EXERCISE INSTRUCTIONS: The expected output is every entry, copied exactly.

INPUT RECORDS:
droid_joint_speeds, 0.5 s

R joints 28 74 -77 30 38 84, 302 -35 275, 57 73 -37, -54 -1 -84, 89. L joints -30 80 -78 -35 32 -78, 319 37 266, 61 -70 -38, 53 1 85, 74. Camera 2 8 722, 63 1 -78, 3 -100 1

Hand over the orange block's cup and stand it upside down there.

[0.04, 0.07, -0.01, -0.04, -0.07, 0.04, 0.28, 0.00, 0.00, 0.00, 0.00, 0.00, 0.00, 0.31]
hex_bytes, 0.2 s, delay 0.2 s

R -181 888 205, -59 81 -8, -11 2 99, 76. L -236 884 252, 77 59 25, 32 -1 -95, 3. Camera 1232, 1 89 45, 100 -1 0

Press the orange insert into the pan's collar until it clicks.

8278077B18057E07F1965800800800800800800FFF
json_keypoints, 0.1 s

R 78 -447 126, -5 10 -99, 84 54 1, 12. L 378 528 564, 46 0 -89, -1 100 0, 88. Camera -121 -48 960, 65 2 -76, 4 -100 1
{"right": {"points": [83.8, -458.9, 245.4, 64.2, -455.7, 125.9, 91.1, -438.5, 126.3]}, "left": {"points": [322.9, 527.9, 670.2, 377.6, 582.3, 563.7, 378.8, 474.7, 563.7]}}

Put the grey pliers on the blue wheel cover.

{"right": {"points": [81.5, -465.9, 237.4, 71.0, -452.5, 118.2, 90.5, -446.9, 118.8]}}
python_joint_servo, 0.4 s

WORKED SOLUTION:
droid_joint_speeds, 0.5 s

R joints 28 74 -77 30 38 84, 302 -35 275, 57 73 -37, -54 -1 -84, 89. L joints -30 80 -78 -35 32 -78, 319 37 266, 61 -70 -38, 53 1 85, 74. Camera 2 8 722, 63 1 -78, 3 -100 1

Hand over the orange block's cup and stand it upside down there.

[0.04, 0.07, -0.01, -0.04, -0.07, 0.04, 0.28, 0.00, 0.00, 0.00, 0.00, 0.00, 0.00, 0.31]
hex_bytes, 0.2 s, delay 0.2 s

R -181 888 205, -59 81 -8, -11 2 99, 76. L -236 884 252, 77 59 25, 32 -1 -95, 3. Camera 1232, 1 89 45, 100 -1 0

Press the orange insert into the pan's collar until it clicks.

8278077B18057E07F1965800800800800800800FFF
json_keypoints, 0.1 s

R 78 -447 126, -5 10 -99, 84 54 1, 12. L 378 528 564, 46 0 -89, -1 100 0, 88. Camera -121 -48 960, 65 2 -76, 4 -100 1
{"right": {"points": [83.8, -458.9, 245.4, 64.2, -455.7, 125.9, 91.1, -438.5, 126.3]}, "left": {"points": [322.9, 527.9, 670.2, 377.6, 582.3, 563.7, 378.8, 474.7, 563.7]}}

Put the grey pliers on the blue wheel cover.

{"right": {"points": [81.5, -465.9, 237.4, 71.0, -452.5, 118.2, 90.5, -446.9, 118.8]}}
python_joint_servo, 0.4 s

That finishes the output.